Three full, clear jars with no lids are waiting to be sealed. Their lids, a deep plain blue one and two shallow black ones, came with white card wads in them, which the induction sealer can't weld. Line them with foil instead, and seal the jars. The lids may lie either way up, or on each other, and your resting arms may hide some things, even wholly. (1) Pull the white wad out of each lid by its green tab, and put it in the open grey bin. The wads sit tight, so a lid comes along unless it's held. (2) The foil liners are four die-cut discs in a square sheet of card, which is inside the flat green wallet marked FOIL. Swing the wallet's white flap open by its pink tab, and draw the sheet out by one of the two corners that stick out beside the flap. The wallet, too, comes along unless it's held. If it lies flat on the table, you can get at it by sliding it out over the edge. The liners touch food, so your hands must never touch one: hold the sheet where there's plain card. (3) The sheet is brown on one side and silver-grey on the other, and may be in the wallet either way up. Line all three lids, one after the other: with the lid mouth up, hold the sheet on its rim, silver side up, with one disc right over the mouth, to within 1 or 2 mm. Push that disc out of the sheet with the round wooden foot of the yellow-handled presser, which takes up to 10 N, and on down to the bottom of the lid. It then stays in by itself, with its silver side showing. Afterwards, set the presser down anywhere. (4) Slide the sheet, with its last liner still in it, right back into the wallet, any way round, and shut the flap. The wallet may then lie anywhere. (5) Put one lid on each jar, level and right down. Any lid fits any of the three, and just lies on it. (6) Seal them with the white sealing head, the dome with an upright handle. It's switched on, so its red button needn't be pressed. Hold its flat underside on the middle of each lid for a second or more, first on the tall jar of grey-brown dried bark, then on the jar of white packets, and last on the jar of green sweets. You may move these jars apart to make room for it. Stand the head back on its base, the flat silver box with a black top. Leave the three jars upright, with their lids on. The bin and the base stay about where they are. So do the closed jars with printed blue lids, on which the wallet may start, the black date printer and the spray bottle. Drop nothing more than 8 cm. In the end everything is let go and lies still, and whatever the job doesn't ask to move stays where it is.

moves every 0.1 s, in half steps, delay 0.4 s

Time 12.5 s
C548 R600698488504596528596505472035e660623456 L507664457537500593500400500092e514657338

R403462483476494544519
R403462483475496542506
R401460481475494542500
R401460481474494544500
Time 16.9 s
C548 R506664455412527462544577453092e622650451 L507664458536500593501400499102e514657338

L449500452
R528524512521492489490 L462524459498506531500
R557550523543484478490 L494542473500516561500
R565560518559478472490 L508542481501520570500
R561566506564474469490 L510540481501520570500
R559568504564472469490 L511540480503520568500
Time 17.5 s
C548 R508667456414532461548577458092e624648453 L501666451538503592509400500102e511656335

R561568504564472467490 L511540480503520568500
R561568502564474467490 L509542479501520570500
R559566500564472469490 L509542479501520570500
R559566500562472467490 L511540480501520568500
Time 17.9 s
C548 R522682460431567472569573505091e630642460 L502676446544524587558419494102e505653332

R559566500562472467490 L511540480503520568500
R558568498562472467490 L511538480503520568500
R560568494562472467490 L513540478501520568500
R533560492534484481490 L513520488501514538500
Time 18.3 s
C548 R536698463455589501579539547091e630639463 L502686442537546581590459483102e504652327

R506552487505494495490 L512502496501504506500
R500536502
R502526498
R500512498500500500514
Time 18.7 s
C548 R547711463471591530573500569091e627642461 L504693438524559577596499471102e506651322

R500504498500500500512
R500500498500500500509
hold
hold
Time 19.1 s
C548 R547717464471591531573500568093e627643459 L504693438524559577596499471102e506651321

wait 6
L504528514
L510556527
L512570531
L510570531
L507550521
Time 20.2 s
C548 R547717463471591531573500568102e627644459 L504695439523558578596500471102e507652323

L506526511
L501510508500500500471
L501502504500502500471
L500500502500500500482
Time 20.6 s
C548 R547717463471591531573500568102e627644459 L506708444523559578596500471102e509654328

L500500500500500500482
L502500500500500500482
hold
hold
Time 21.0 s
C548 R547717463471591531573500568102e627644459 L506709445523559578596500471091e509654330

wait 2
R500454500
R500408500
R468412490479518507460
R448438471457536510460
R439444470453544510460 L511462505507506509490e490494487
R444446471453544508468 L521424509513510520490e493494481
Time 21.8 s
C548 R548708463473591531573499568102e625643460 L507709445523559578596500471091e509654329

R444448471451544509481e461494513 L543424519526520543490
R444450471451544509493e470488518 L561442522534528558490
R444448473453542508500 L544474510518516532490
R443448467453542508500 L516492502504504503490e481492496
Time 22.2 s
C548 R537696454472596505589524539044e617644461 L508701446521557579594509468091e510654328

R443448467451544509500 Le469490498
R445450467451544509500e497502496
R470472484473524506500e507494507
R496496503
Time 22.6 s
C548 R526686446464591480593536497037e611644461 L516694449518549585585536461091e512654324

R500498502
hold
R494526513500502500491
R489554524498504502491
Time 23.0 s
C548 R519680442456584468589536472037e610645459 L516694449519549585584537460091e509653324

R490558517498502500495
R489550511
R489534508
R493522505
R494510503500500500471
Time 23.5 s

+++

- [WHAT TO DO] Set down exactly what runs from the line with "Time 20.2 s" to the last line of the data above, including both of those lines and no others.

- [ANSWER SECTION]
Time 20.2 s
C548 R547717463471591531573500568102e627644459 L504695439523558578596500471102e507652323

L506526511
L501510508500500500471
L501502504500502500471
L500500502500500500482
Time 20.6 s
C548 R547717463471591531573500568102e627644459 L506708444523559578596500471102e509654328

L500500500500500500482
L502500500500500500482
hold
hold
Time 21.0 s
C548 R547717463471591531573500568102e627644459 L506709445523559578596500471091e509654330

wait 2
R500454500
R500408500
R468412490479518507460
R448438471457536510460
R439444470453544510460 L511462505507506509490e490494487
R444446471453544508468 L521424509513510520490e493494481
Time 21.8 s
C548 R548708463473591531573499568102e625643460 L507709445523559578596500471091e509654329

R444448471451544509481e461494513 L543424519526520543490
R444450471451544509493e470488518 L561442522534528558490
R444448473453542508500 L544474510518516532490
R443448467453542508500 L516492502504504503490e481492496
Time 22.2 s
C548 R537696454472596505589524539044e617644461 L508701446521557579594509468091e510654328

R443448467451544509500 Le469490498
R445450467451544509500e497502496
R470472484473524506500e507494507
R496496503
Time 22.6 s
C548 R526686446464591480593536497037e611644461 L516694449518549585585536461091e512654324

R500498502
hold
R494526513500502500491
R489554524498504502491
Time 23.0 s
C548 R519680442456584468589536472037e610645459 L516694449519549585584537460091e509653324

R490558517498502500495
R489550511
R489534508
R493522505
R494510503500500500471
Time 23.5 s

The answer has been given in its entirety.